Trump made the threat after Merz earlier this week said that the U.S. was being “humiliated” by the Iranian leadership and criticized Washington’s lack of strategy in the war. Trump has also repeatedly railed against NATO for the alliance’s refusal to assist the U.S. in its two-month-old war.
“The United States is studying and reviewing the possible reduction of Troops in Germany, with a determination to be made over the next short period of time,” Trump said in a social media post.
Merz had said earlier Wednesday that his personal relationship with Trump remained “as good as ever,” but he had “had doubts from the very beginning about what was started there with the war in Iran.”

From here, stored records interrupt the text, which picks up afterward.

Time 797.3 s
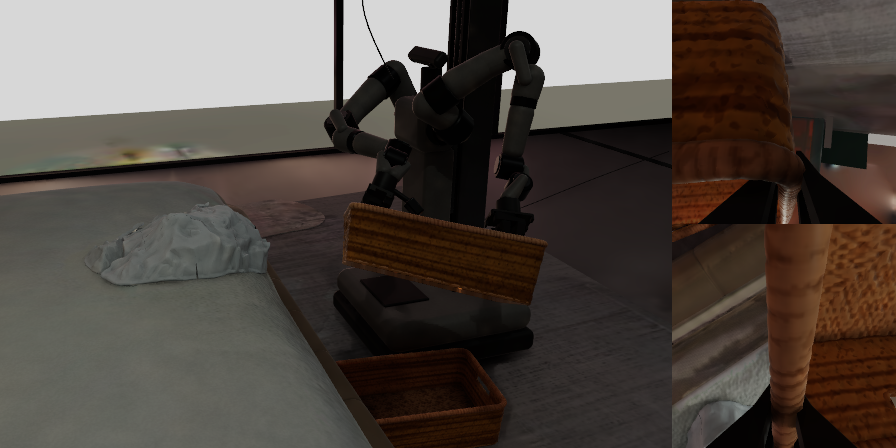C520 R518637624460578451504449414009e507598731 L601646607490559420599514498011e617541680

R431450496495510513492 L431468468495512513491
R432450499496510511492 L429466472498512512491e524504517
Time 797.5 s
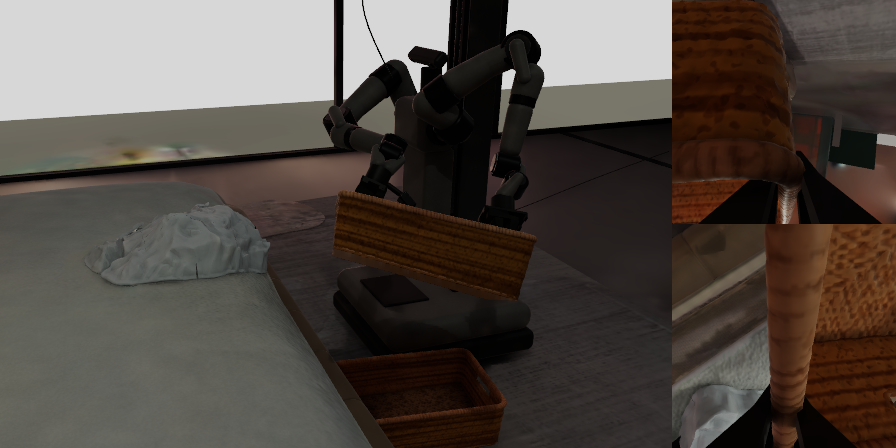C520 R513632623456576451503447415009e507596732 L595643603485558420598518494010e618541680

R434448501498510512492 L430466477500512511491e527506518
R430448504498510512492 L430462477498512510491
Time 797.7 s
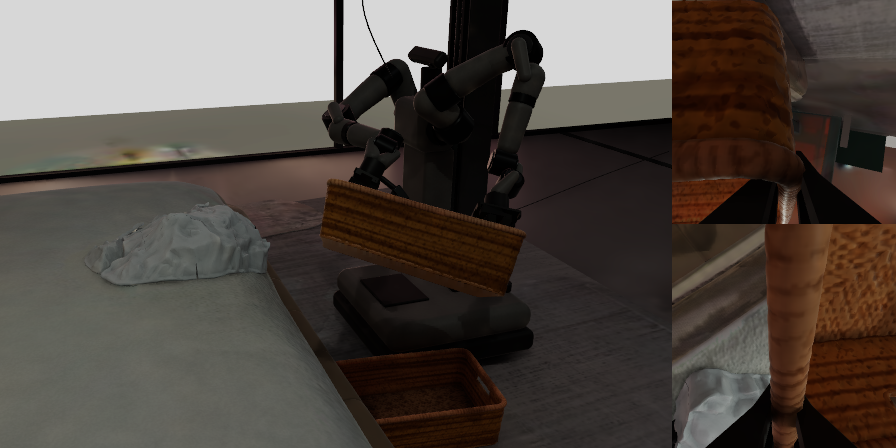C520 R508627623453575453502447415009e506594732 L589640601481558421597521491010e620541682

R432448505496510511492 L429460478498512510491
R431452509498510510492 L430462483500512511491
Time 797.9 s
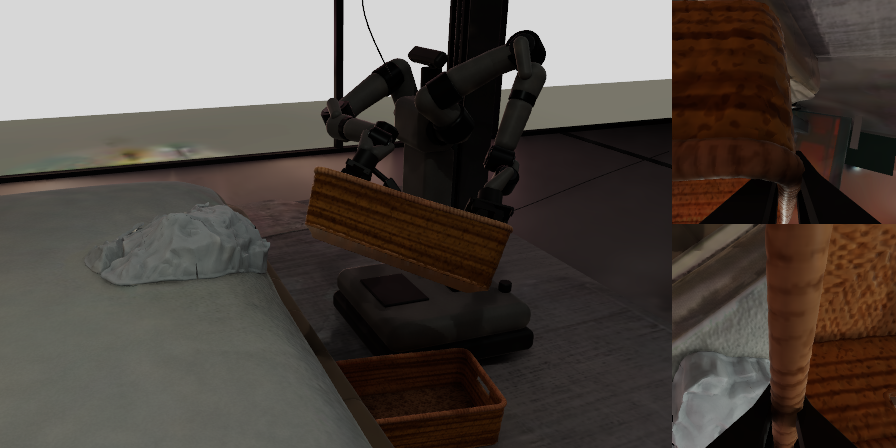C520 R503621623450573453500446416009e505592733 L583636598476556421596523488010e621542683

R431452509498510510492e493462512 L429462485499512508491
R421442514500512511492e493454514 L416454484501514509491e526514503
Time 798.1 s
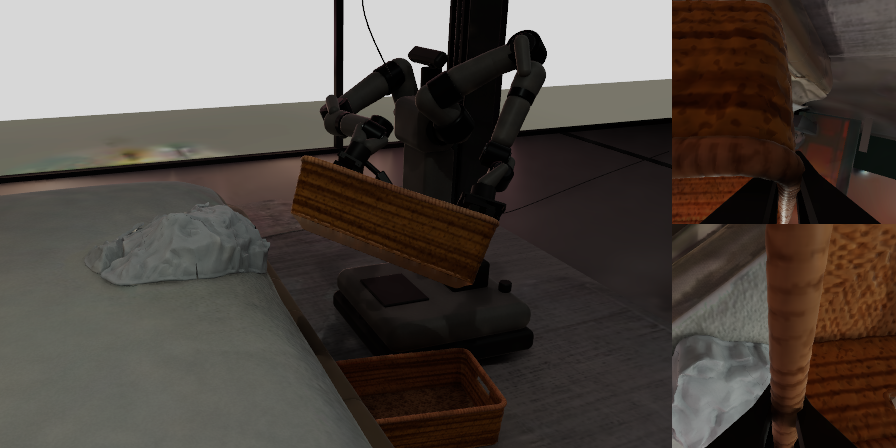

During his first term in the White House, Trump also moved to cut U.S. troops in Germany because he said the country spent too little on defense.
In June 2020, Trump announced he was going to pull out about 9,500 of the roughly 34,500 U.S. troops who were then stationed in Germany, but the process never actually started. Democratic President Joe Biden formally stopped the planned withdrawal soon after taking office in 2021.

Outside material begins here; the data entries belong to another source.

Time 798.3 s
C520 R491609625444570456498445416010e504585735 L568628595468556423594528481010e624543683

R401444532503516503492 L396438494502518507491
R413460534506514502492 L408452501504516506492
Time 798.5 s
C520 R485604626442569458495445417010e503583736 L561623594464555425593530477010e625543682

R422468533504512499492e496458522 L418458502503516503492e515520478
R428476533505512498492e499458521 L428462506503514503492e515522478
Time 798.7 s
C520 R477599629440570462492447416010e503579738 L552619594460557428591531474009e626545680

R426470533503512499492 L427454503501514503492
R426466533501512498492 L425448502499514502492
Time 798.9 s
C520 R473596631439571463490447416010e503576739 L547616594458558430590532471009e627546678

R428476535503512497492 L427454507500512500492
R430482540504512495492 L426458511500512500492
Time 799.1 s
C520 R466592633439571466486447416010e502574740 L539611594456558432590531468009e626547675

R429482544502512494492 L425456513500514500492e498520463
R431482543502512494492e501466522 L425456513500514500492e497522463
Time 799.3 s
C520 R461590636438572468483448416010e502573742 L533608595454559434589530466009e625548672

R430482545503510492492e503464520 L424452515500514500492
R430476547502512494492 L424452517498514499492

The U.S. has several major military facilities in the country, including the headquarters for U.S. European Command and U.S. Africa Command, Ramstein Air Base and Landstuhl Regional Medical Center, the largest American hospital outside the United States.
Merz met with Trump at the White House in March, just days after the U.S. and Israel began their bombardment of Iran. At the time, Merz told Trump that Germany was eager to work with the U.S. on a strategy for when the current Iranian government no longer exists. Merz also expressed concern that an extended conflict could do great damage to the global economy.

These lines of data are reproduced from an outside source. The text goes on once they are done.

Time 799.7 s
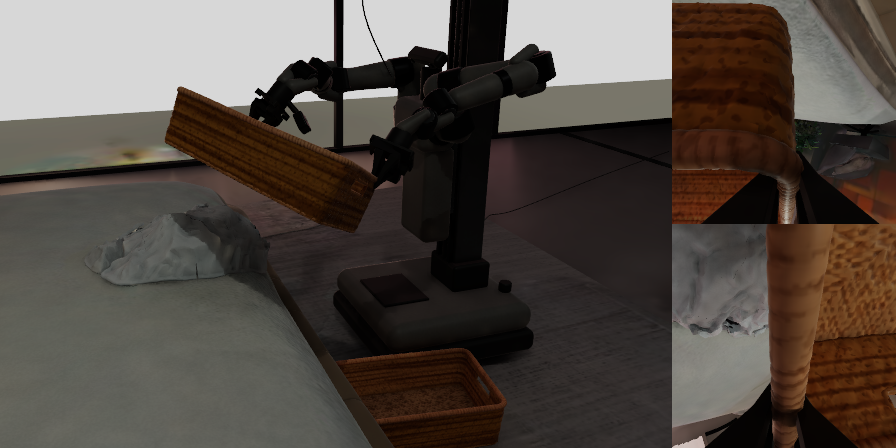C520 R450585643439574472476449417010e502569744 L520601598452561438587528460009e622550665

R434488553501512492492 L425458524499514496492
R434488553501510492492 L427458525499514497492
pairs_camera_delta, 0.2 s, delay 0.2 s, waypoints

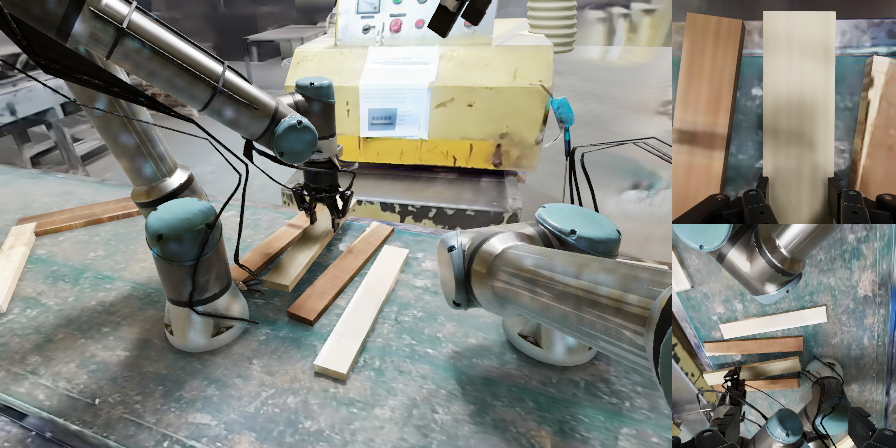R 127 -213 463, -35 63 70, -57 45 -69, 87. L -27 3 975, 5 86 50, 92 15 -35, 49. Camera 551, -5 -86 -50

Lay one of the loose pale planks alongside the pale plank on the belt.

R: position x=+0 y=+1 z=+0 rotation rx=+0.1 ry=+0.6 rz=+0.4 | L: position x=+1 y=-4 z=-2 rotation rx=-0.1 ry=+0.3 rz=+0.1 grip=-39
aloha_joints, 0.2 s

His concern, like many other European leaders, has only grown as the U.S. and Iran have yet to come to a deal to reopen the Strait of Hormuz, the critical waterway through which about 20% of the world global oil supply had flowed prior to the start of the war. It has been effectively closed since the conflict began on Feb. 28.
“We are suffering considerably in Germany and in Europe from the consequences of, for example, the closure of the Strait of Hormuz,” Merz said Wednesday, hours before Trump posted his threat on social media. “And in that regard, I urge that this conflict be resolved.”
Merz added that his government was “on good speaking terms” with the Trump administration.
Trump, for his part, has hardly been containing his frustration with Merz.
On Tuesday, he wrote: “The Chancellor of Germany, Friedrich Merz, thinks it’s OK for Iran to have a Nuclear Weapon. He doesn’t know what he’s talking about!” Trump added that it was no surprise “that Germany is doing so poorly, both economically and in other respects!”